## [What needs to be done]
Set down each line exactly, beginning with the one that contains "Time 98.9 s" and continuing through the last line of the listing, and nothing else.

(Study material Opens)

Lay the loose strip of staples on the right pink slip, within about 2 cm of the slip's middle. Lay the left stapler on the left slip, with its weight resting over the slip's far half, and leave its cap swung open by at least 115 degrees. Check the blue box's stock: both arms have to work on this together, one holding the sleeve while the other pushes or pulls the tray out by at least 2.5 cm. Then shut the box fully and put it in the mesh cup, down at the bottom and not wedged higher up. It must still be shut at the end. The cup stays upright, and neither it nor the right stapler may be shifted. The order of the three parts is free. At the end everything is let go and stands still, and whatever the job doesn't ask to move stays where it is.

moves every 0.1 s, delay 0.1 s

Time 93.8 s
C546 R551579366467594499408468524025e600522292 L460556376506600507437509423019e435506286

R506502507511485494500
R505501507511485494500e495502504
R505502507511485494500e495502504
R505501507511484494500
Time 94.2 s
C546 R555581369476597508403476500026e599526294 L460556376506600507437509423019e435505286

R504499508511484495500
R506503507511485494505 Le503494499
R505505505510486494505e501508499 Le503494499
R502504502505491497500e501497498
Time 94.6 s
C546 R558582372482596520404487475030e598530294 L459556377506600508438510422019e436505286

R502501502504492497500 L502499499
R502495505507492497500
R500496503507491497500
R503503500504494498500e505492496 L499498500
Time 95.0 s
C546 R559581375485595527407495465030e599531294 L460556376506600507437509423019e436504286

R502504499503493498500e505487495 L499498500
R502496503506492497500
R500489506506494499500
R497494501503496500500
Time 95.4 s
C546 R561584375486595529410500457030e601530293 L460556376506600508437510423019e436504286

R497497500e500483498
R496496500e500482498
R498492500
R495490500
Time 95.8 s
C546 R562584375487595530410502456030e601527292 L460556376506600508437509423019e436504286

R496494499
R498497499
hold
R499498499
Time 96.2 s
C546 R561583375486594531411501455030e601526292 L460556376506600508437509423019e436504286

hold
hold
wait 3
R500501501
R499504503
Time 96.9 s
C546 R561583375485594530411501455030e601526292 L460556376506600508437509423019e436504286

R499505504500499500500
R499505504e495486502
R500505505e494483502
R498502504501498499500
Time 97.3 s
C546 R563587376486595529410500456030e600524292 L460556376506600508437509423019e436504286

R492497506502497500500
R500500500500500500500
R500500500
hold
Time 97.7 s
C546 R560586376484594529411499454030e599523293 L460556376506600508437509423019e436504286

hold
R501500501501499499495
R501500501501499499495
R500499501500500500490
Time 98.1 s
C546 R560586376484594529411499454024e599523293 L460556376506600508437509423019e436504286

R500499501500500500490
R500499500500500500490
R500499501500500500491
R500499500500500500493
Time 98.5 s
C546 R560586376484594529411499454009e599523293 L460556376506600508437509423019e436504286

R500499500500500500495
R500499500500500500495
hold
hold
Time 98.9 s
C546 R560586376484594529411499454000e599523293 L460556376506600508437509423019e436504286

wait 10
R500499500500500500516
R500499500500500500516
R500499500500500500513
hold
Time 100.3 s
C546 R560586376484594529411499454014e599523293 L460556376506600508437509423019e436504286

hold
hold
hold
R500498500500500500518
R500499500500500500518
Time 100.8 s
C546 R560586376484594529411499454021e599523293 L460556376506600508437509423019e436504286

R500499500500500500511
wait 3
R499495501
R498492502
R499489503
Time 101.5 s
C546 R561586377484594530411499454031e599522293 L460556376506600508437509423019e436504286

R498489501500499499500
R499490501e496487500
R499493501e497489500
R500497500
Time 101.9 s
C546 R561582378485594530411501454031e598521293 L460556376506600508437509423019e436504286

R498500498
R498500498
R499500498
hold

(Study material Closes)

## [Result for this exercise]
Time 98.9 s
C546 R560586376484594529411499454000e599523293 L460556376506600508437509423019e436504286

wait 10
R500499500500500500516
R500499500500500500516
R500499500500500500513
hold
Time 100.3 s
C546 R560586376484594529411499454014e599523293 L460556376506600508437509423019e436504286

hold
hold
hold
R500498500500500500518
R500499500500500500518
Time 100.8 s
C546 R560586376484594529411499454021e599523293 L460556376506600508437509423019e436504286

R500499500500500500511
wait 3
R499495501
R498492502
R499489503
Time 101.5 s
C546 R561586377484594530411499454031e599522293 L460556376506600508437509423019e436504286

R498489501500499499500
R499490501e496487500
R499493501e497489500
R500497500
Time 101.9 s
C546 R561582378485594530411501454031e598521293 L460556376506600508437509423019e436504286

R498500498
R498500498
R499500498
hold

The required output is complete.